On 17-11-17 01:34 AM, Taher Alkhateeb wrote:

I went through the material (thank you again for sharing) and I have a
few additional thoughts to share.

Primarily I think there is no silver bullet, and there is no solution
that somehow makes documentation "Fun". It's always going to be a
liability that just comes with any software solution. With that being
said, I would argue that a guide-based vs feature-based documentation
is not necessarily mutually exclusive. You can have both and they
complement each other.

So maybe we should consider designing documentation such that:
- Guides are good, we need a few good ones for common scenarios (hello
world, new component. deployment, security, caching, etc ...)
- Reference material is also good, possibly broken down by feature / module.
- Everything should ideally be as short and concise as reasonably possible,
- Content reuse should be applied as much as possible.
- Documentation needs to constantly evolve (add, change and especially _REMOVE_)

A good example for documentation I always like to use is Gradle [1].
They really have fantastic documentation and I use ALL OF IT. I used
the guides many times, but I also constantly look at the DSL
reference. And when I am trying to implement an advanced feature, I
roll my sleeves and start digging into the API documentation.

To summarize, I think perhaps we should consider the following types
of documentation as beneficial:
- Focused guides (to achieve a specific task)
- Reference documentation (not necessarily covering 100% of everything)
- API documentation (auto generated from source code)

[1] https://gradle.org/docs/

On Thu, Nov 16, 2017 at 9:05 AM, Jacques Le Roux
<jacques.le.r...@les7arts.com> wrote:
Le 16/11/2017 à 06:34, Woosang Jung a écrit :
On 2017-11-15 10:10, Jacques Le Roux <jacques.le.r...@les7arts.com> wrote:
Le 15/11/2017 à 17:54, Jacques Le Roux a écrit :
This is more for users I guess?
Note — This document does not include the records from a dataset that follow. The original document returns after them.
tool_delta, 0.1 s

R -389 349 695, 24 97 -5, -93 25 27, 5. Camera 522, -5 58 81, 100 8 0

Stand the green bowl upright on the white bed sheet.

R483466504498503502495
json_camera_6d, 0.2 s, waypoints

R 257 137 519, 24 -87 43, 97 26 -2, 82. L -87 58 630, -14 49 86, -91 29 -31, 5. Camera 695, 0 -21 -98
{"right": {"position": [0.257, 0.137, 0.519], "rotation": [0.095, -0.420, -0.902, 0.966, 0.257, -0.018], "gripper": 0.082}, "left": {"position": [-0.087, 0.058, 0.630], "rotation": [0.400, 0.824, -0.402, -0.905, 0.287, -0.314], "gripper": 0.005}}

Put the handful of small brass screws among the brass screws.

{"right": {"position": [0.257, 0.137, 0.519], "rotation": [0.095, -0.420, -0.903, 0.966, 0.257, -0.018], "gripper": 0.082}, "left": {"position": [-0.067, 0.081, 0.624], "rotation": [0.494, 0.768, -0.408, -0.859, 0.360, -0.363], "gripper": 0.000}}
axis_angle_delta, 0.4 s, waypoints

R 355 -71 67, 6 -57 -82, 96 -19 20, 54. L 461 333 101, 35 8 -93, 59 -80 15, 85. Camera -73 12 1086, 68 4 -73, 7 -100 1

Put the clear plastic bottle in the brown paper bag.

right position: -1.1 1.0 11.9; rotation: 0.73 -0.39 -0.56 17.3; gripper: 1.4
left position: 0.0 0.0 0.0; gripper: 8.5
Could the technical documentation be
based on the same?
I read a bit more and now clearly understand that it's applicable to all
(user, technical, etc.)

Jacques
I'm all for it. How do I let you know what my main user stories are? Do I
add to this thread?

Woosang
Hi Woosang,

Here are several possible ways for providing your user stories, by order of
preference:

1. If you are a registered wiki contributor (recommended) and want to format
them in Confluence (easier for us), look at the wiki pages I referred
    above and see if a new page is needed. If you need, create a new page and
add you user stories there else use an existing page
2. If you are not a registered wiki contributor and don't want to be one,
you can still add your Confluence formatted user stories as comments in
    existing pages. So if you need a new page you need to ask for its
creation before adding comments...
3. If you don't want to provide Confluence formatted user stories then open
a Jira and add your unformatted user stories in a text file

https://cwiki.apache.org/confluence/display/OFBIZ/OFBiz+Contributors+Best+Practices

Thanks

Jacques
PS:we will maybe need to update
https://cwiki.apache.org/confluence/display/OFBIZ/OFBiz+Contributors+Best+Practices
for how to document using information above and more...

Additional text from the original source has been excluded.